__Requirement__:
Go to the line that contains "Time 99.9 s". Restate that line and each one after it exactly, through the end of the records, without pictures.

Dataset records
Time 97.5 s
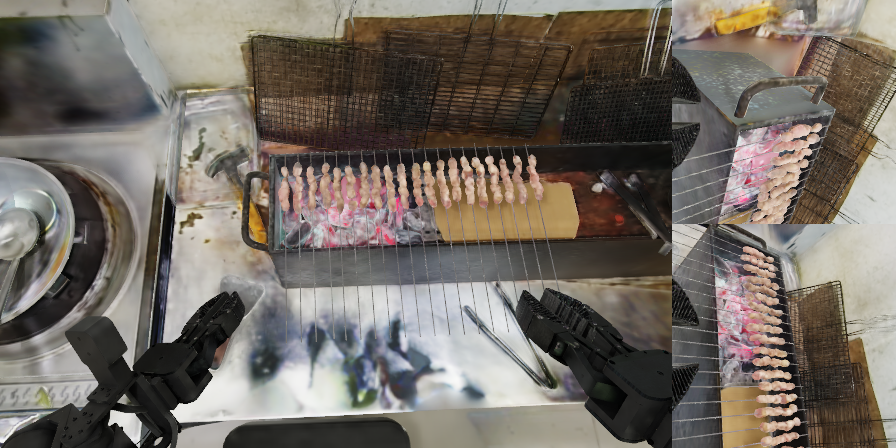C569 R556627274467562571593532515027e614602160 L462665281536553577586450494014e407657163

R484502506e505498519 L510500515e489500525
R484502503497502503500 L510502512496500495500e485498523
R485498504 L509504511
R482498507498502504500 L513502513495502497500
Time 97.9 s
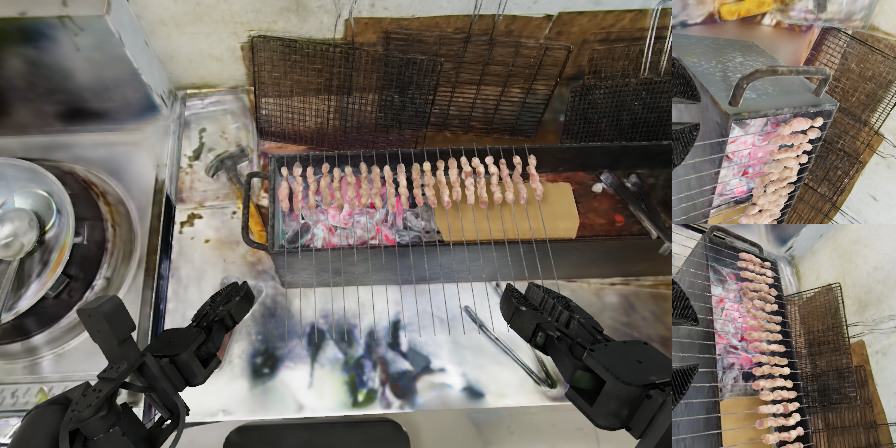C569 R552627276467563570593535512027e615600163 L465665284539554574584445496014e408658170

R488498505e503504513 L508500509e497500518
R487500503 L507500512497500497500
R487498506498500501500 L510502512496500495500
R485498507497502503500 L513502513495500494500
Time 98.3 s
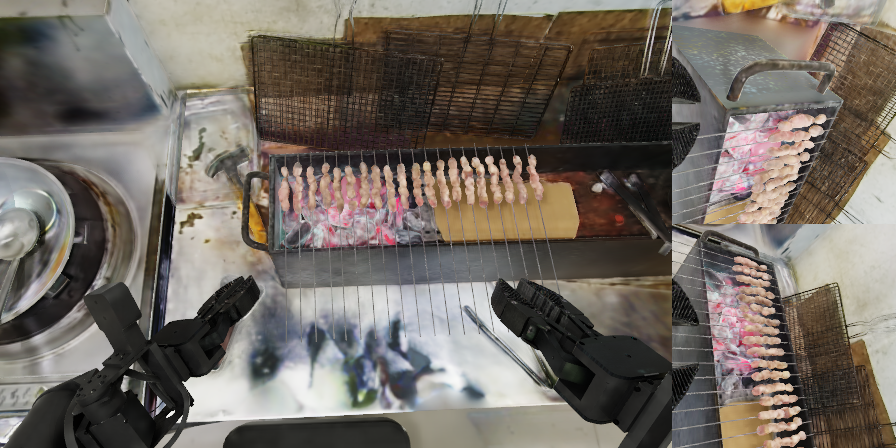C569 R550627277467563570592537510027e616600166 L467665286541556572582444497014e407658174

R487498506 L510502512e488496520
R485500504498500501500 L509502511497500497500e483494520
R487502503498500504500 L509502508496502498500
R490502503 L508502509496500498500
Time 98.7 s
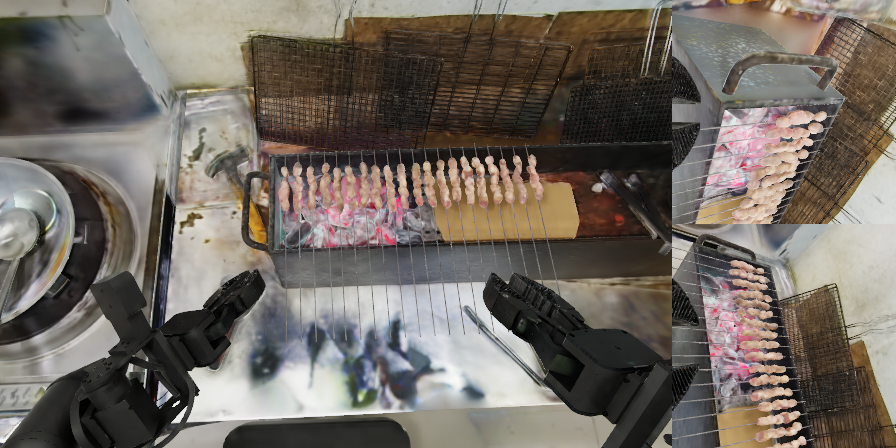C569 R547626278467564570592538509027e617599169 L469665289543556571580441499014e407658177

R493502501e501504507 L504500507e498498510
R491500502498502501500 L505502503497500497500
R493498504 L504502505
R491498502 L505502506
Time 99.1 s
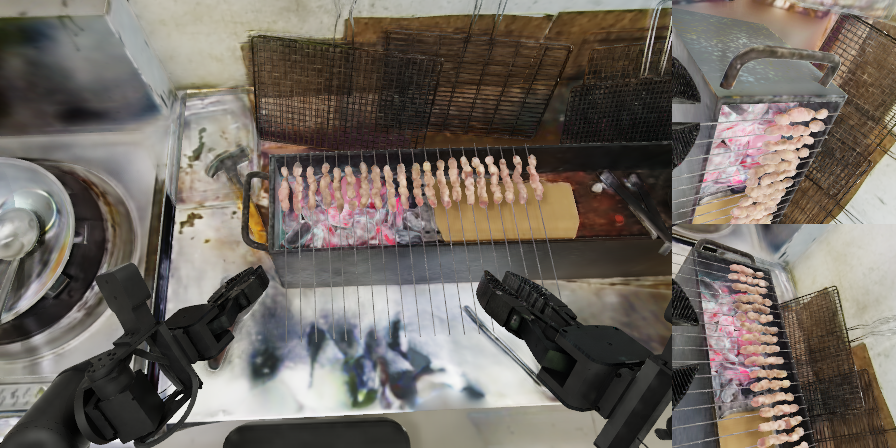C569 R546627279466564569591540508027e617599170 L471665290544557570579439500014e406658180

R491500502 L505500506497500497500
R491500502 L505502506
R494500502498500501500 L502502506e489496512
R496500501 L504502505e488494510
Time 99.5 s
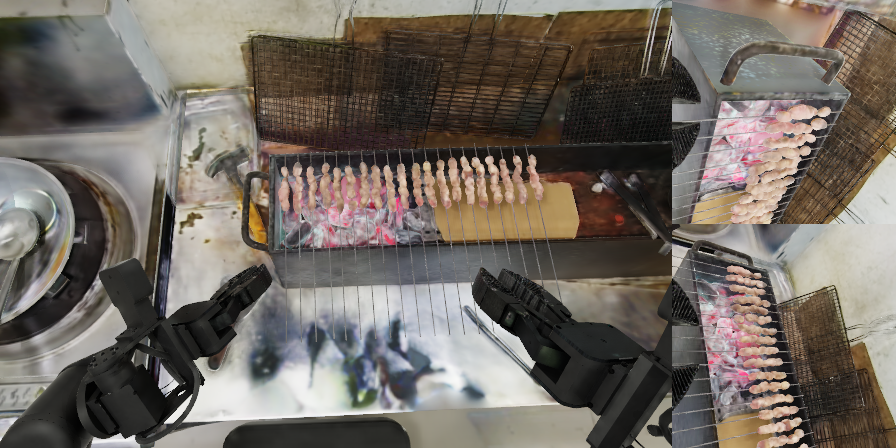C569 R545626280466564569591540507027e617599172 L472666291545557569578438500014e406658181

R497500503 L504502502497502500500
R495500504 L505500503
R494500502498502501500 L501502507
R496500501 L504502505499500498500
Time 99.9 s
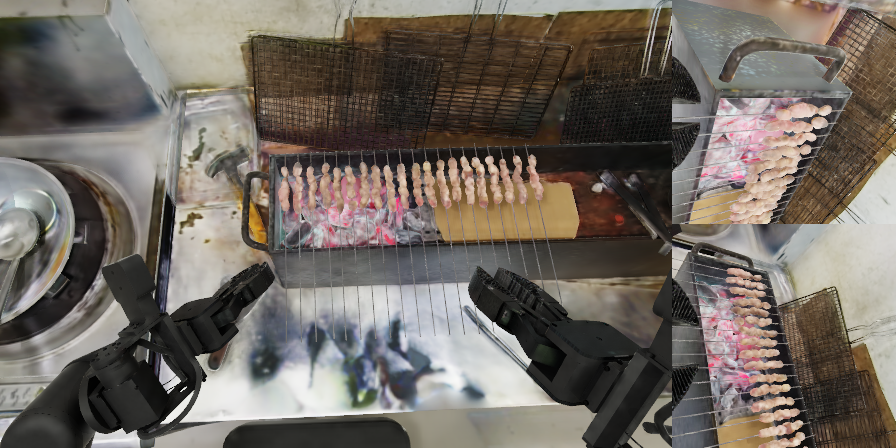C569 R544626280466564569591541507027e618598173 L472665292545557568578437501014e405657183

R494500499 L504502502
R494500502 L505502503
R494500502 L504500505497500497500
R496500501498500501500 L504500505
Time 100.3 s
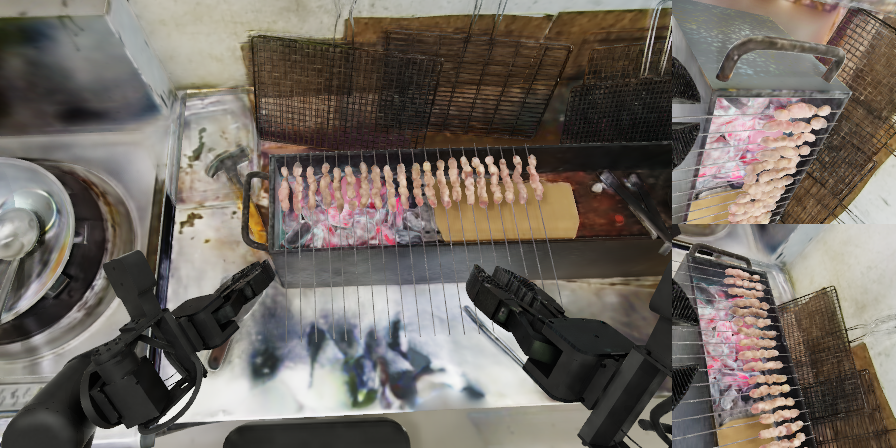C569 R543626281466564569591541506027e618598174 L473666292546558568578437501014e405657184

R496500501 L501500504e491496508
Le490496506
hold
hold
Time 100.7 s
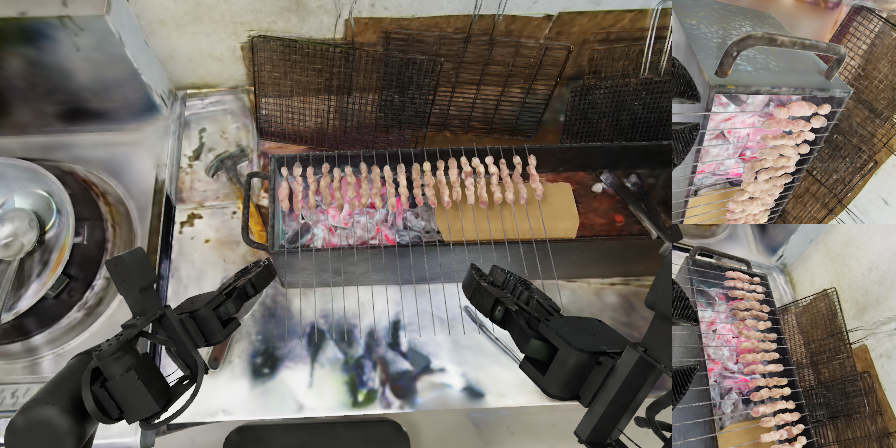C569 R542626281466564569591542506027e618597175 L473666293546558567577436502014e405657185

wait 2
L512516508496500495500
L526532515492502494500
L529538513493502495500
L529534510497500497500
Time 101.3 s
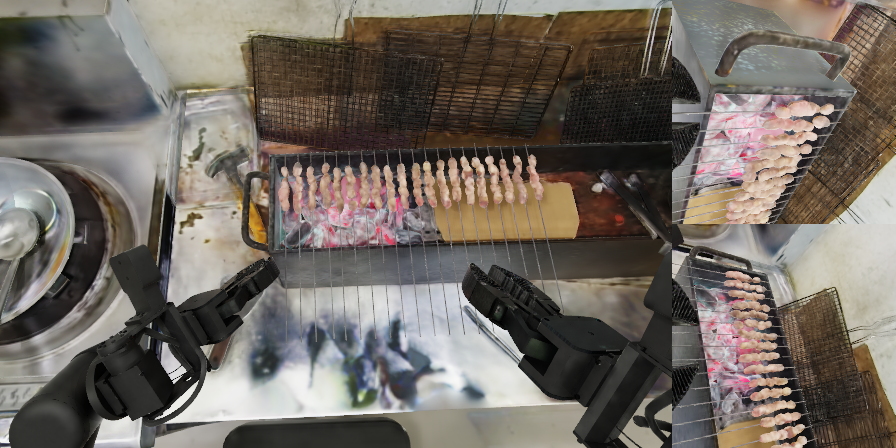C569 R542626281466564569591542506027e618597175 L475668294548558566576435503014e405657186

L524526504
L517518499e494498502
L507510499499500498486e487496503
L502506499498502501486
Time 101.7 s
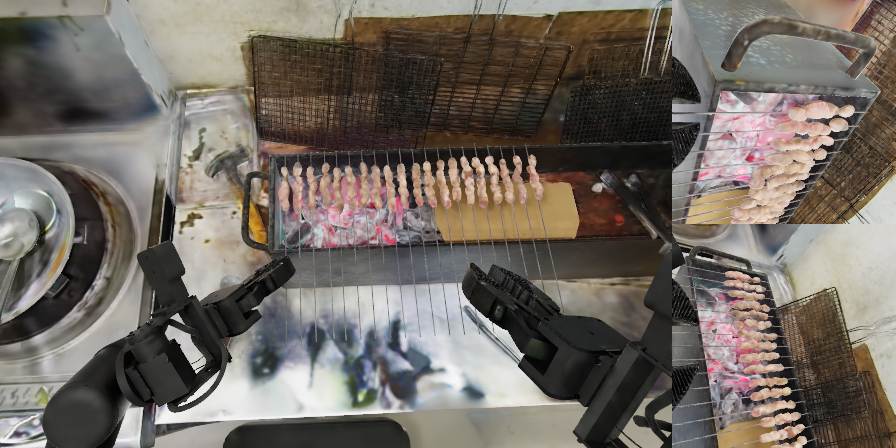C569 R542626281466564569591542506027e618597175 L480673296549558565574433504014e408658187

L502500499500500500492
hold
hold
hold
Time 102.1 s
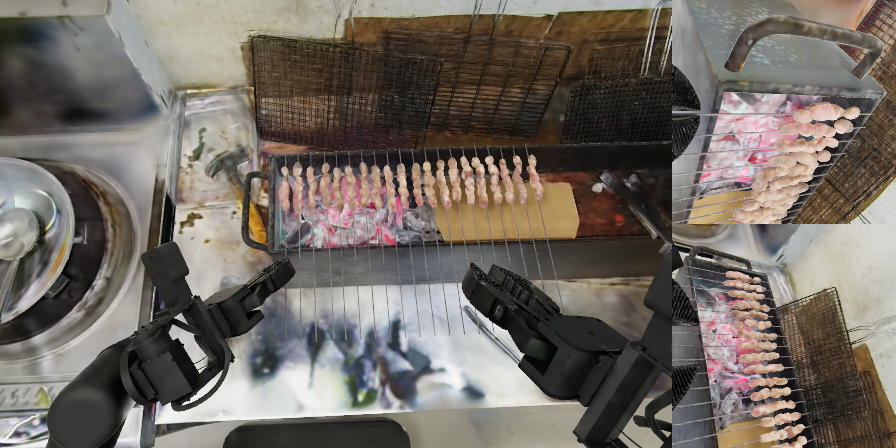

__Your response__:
Time 99.9 s
C569 R544626280466564569591541507027e618598173 L472665292545557568578437501014e405657183

R494500499 L504502502
R494500502 L505502503
R494500502 L504500505497500497500
R496500501498500501500 L504500505
Time 100.3 s
C569 R543626281466564569591541506027e618598174 L473666292546558568578437501014e405657184

R496500501 L501500504e491496508
Le490496506
hold
hold
Time 100.7 s
C569 R542626281466564569591542506027e618597175 L473666293546558567577436502014e405657185

wait 2
L512516508496500495500
L526532515492502494500
L529538513493502495500
L529534510497500497500
Time 101.3 s
C569 R542626281466564569591542506027e618597175 L475668294548558566576435503014e405657186

L524526504
L517518499e494498502
L507510499499500498486e487496503
L502506499498502501486
Time 101.7 s
C569 R542626281466564569591542506027e618597175 L480673296549558565574433504014e408658187

L502500499500500500492
hold
hold
hold
Time 102.1 s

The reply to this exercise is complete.